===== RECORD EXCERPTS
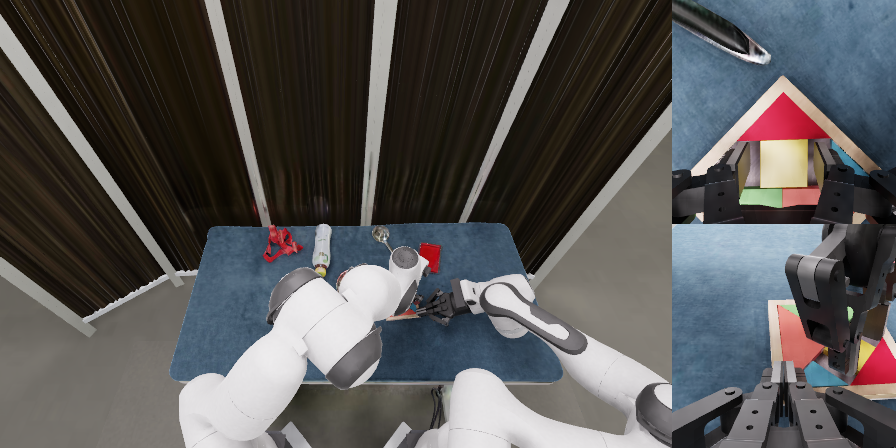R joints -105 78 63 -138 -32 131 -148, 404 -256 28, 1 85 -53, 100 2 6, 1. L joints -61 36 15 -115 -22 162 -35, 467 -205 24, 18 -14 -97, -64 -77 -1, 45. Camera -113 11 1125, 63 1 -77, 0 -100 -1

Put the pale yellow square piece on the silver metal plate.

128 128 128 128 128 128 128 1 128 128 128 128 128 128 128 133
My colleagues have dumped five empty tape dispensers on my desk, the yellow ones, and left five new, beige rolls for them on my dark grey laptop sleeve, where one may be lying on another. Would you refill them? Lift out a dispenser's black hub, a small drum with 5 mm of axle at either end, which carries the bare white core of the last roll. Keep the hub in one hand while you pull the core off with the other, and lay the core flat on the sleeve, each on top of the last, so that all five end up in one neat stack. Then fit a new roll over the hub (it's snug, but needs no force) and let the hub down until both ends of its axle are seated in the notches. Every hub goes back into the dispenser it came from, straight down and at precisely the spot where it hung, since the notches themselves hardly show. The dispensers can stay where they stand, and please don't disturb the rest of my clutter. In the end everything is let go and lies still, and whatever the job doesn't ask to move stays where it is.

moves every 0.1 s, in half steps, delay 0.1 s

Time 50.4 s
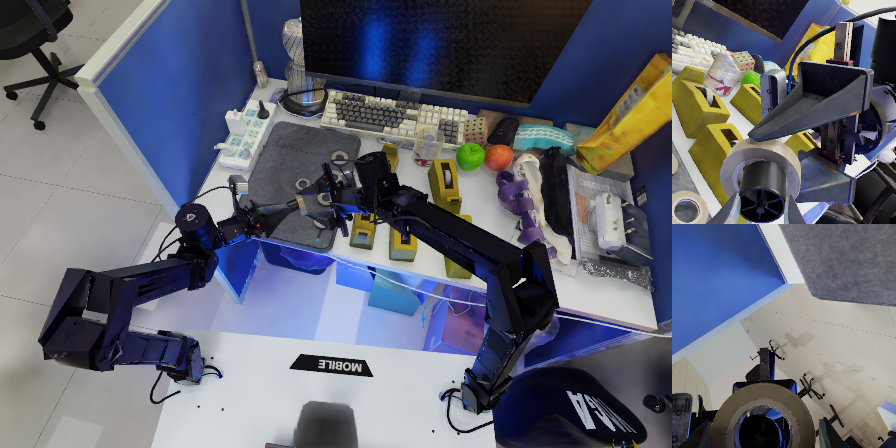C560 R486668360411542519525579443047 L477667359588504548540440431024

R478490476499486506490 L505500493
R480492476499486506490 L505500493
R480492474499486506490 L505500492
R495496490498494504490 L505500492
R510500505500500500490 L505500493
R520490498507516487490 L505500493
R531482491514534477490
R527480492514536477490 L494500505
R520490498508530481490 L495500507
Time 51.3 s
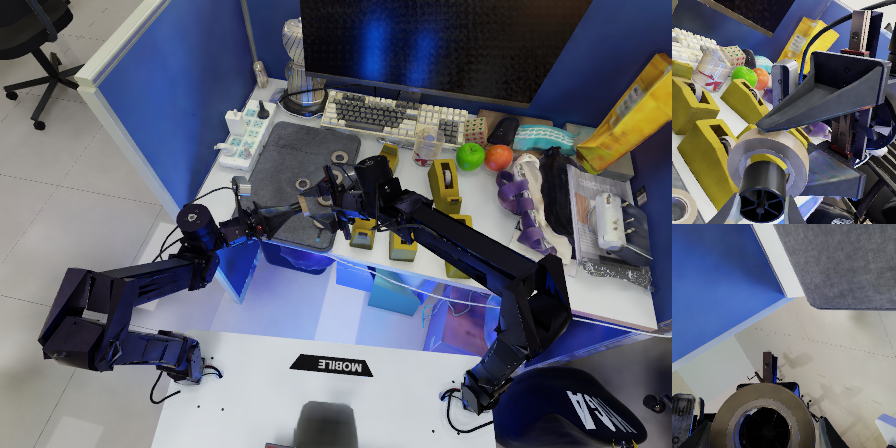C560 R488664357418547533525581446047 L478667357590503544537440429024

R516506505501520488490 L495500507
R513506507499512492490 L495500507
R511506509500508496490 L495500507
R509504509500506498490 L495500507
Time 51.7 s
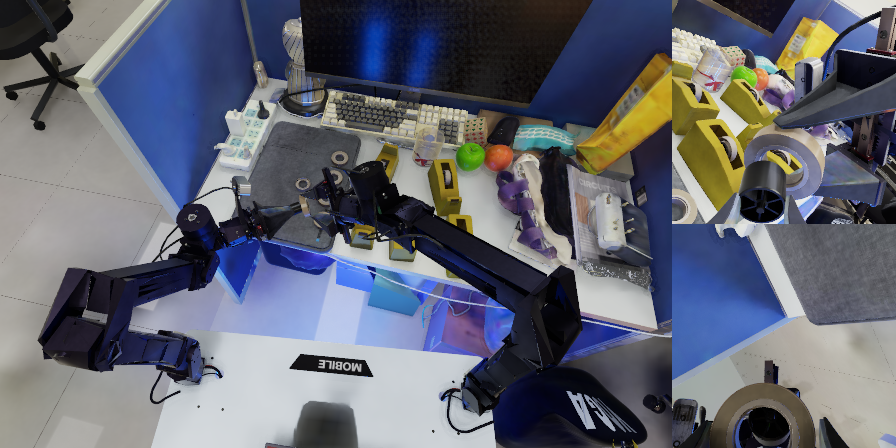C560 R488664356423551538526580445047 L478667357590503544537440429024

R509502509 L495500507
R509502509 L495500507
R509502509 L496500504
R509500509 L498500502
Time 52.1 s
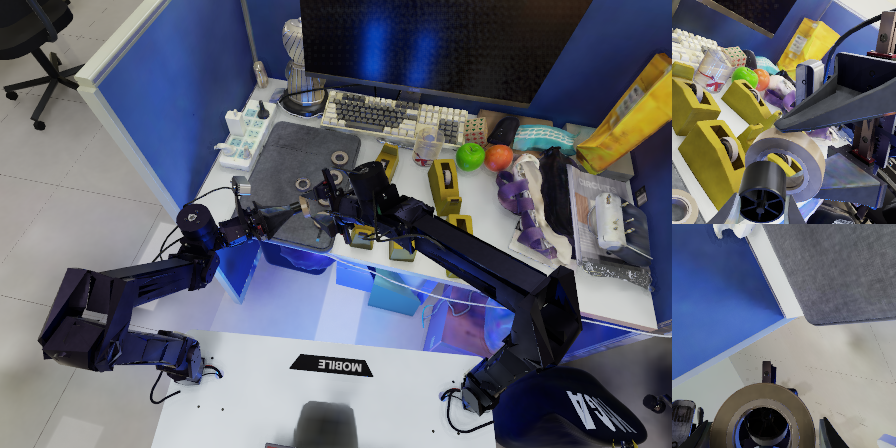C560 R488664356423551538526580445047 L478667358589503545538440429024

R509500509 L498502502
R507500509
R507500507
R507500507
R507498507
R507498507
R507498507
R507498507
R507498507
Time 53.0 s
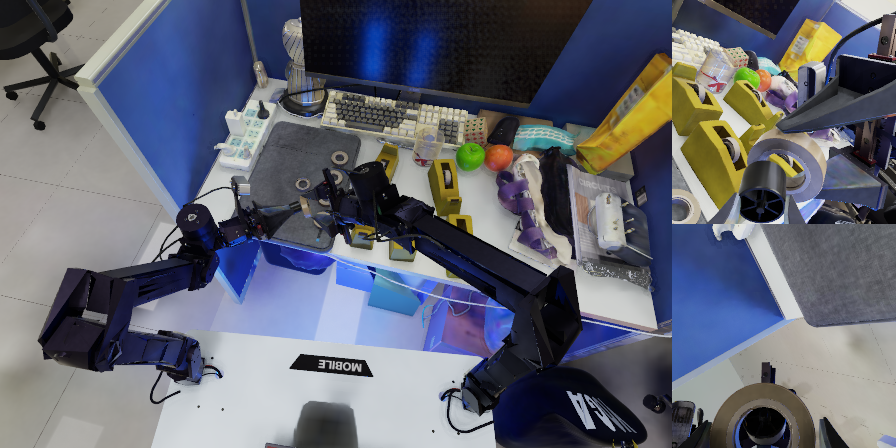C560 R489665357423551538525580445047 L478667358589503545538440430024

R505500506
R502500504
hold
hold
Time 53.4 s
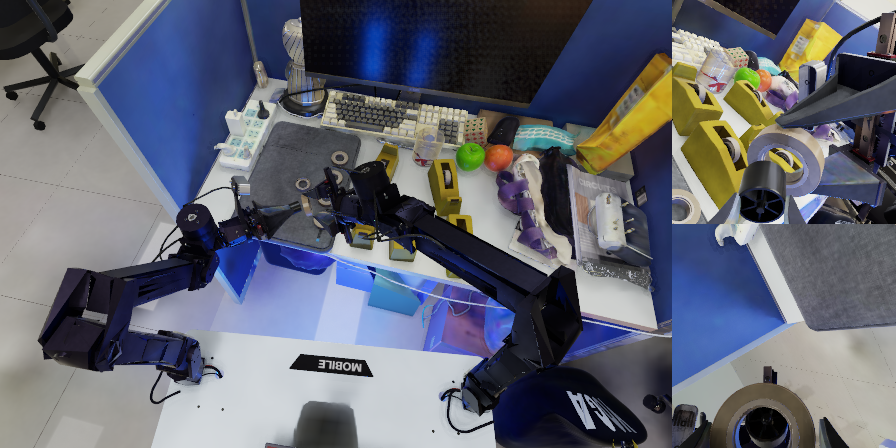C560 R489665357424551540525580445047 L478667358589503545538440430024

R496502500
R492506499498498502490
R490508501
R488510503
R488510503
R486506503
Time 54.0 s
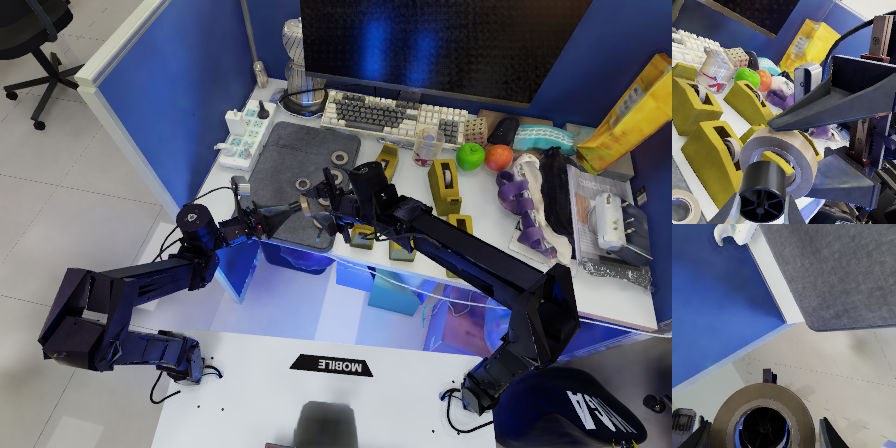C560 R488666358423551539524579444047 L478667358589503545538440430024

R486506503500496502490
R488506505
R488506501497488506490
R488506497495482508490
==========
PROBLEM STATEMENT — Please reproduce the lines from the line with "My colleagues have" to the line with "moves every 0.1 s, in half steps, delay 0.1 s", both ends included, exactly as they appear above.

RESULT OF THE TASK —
My colleagues have dumped five empty tape dispensers on my desk, the yellow ones, and left five new, beige rolls for them on my dark grey laptop sleeve, where one may be lying on another. Would you refill them? Lift out a dispenser's black hub, a small drum with 5 mm of axle at either end, which carries the bare white core of the last roll. Keep the hub in one hand while you pull the core off with the other, and lay the core flat on the sleeve, each on top of the last, so that all five end up in one neat stack. Then fit a new roll over the hub (it's snug, but needs no force) and let the hub down until both ends of its axle are seated in the notches. Every hub goes back into the dispenser it came from, straight down and at precisely the spot where it hung, since the notches themselves hardly show. The dispensers can stay where they stand, and please don't disturb the rest of my clutter. In the end everything is let go and lies still, and whatever the job doesn't ask to move stays where it is.

moves every 0.1 s, in half steps, delay 0.1 s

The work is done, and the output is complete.